Monday, June 4, 2007

The Second Debate

The most reasonable and also most obvious remarks coming out of last night’s (June 3) debate were made by Dennis Kucinich: that the way to stop the war is to stop funding it NOW; and that the best and least expensive way to provide universal health insurance is to adopt a not-for-profit, single-payer plan. The most remarkable thing is that he was able to get a word in edgewise. The crack team of cartoon character pundits that CNN deployed to New Hampshire was determined to marginalize candidates they deemed marginal – Kucinich, above all. [Being colorful, Mike Gravel got more attention.] They largely succeeded. On the other hand, it could have been worse. Wolff Blitzer did at least force the candidates to answer the questions posed to them.

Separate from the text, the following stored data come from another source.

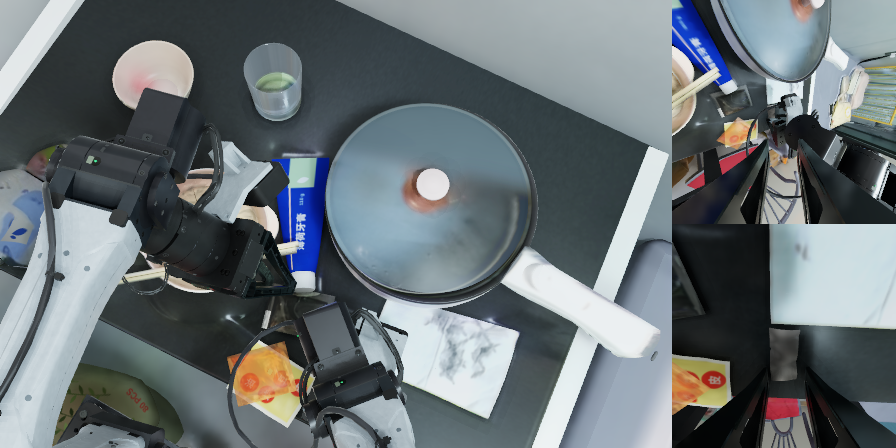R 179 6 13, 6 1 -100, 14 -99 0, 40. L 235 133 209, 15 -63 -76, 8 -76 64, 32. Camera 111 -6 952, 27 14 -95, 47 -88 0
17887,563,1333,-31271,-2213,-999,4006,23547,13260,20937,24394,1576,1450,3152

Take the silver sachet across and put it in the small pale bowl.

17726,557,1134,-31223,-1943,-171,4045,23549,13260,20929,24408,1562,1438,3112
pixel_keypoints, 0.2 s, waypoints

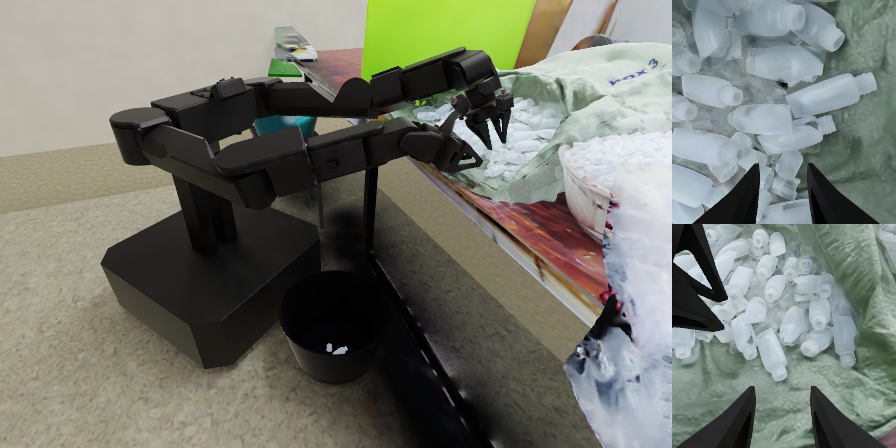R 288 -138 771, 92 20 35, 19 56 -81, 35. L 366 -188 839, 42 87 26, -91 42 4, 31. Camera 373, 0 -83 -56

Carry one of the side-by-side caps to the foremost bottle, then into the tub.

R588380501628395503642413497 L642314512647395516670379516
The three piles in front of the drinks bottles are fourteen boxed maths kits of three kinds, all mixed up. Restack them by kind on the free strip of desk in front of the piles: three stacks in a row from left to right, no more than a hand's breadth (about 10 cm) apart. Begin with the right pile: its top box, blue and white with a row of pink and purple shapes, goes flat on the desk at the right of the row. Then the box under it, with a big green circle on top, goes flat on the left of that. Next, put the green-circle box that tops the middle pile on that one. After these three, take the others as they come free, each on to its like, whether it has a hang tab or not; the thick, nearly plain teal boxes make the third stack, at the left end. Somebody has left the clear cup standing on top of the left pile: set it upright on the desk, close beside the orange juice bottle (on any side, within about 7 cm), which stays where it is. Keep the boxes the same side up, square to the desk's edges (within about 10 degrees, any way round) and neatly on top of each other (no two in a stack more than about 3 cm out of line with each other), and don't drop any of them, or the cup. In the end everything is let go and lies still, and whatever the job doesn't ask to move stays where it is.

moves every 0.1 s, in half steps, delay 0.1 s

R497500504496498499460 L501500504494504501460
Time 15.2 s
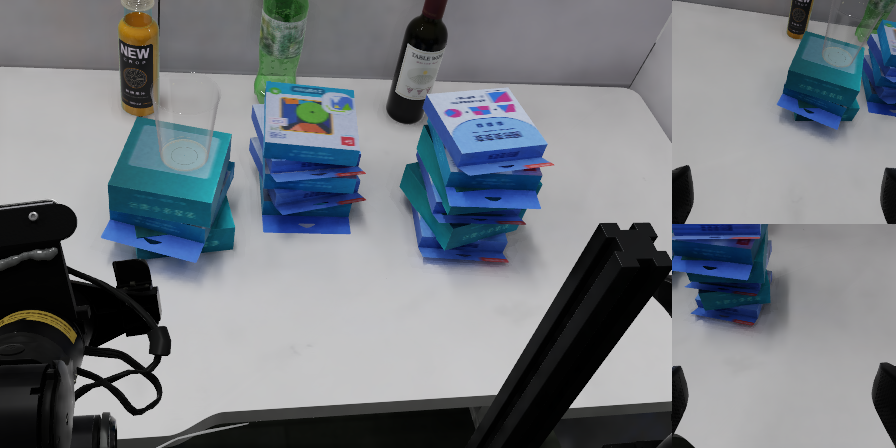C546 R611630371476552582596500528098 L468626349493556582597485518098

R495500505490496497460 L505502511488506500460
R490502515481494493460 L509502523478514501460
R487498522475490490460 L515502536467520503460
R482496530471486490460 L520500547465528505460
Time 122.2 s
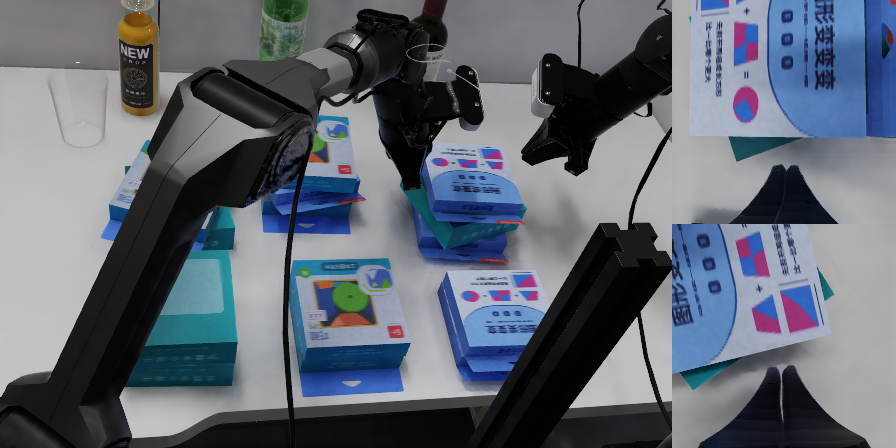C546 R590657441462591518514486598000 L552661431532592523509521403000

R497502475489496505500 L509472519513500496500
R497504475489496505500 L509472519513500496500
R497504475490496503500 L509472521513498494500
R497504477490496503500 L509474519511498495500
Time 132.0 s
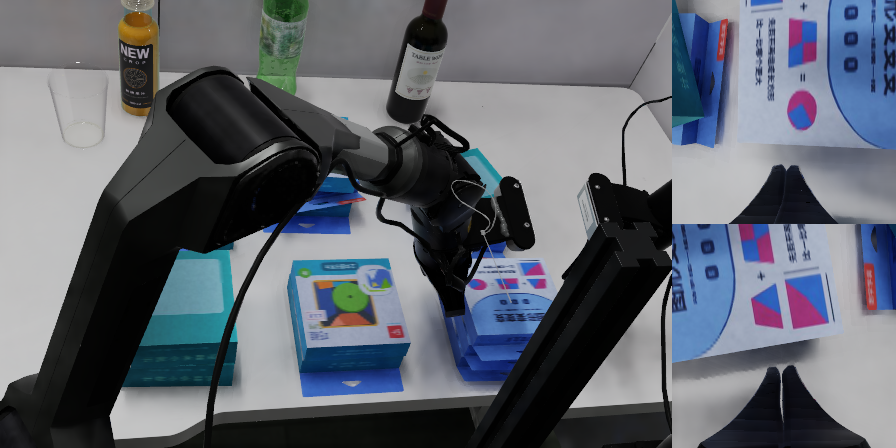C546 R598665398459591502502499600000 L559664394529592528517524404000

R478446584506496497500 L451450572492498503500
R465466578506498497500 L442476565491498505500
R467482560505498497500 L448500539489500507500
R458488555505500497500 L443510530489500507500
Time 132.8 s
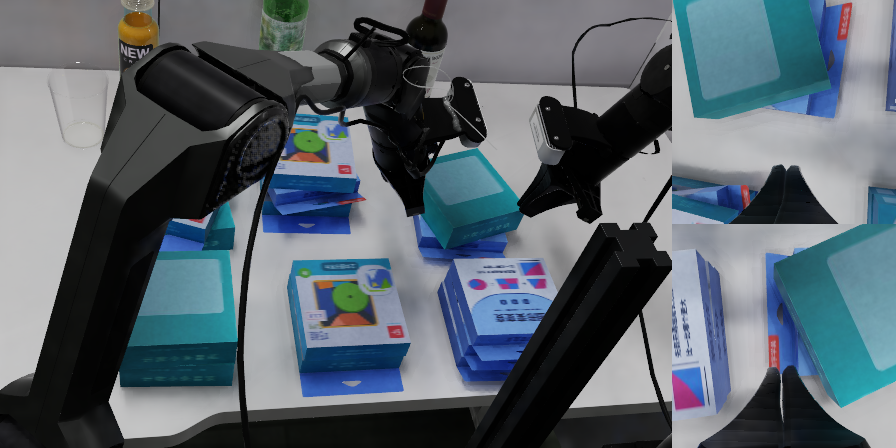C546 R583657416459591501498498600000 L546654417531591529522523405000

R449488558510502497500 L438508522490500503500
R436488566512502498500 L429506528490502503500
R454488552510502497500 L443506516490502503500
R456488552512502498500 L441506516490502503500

Also, news reports this morning accurately reflect the main “drama” of last night’s debate – that John Edwards (politely) castigated Barack Obama and Hillary Clinton for not “showing leadership” when Senate Democrats capitulated to Bush on war funding. [Edwards was less critical of Chris Dodd, as he should have been; the other Senatorial candidate, Joe Biden, didn’t even vote against funding the war himself.] Of course, what Edwards said was right, as far as it goes. The real problem is that Obama probably and Clinton certainly are Pelosiites – corporate neo-liberals, not shy of serving their masters by projecting American military power, who’ve adapted to the rising tide of anti-war sentiment brought on by more than six years of Bush administration incompetence. Pelosiites say one thing and do the other. For opportunistic reasons, if need be (as in the primary elections), they will even vote one way, and then facilitate the opposite outcome. [For a fuller account, see “Pelosiism: the Highest Stage of Clintonism,” entry for May 28.] The question is: when it comes down to it, is Edwards a Pelosiite too? His positions on trade and poverty – non-subjects in last night’s debate – suggest otherwise. On the other hand, the principal avatar of Clintonism – and therefore Pelosiism - today did say that, among all the Democratic candidates, there are only “minor shades of difference.” She might be right.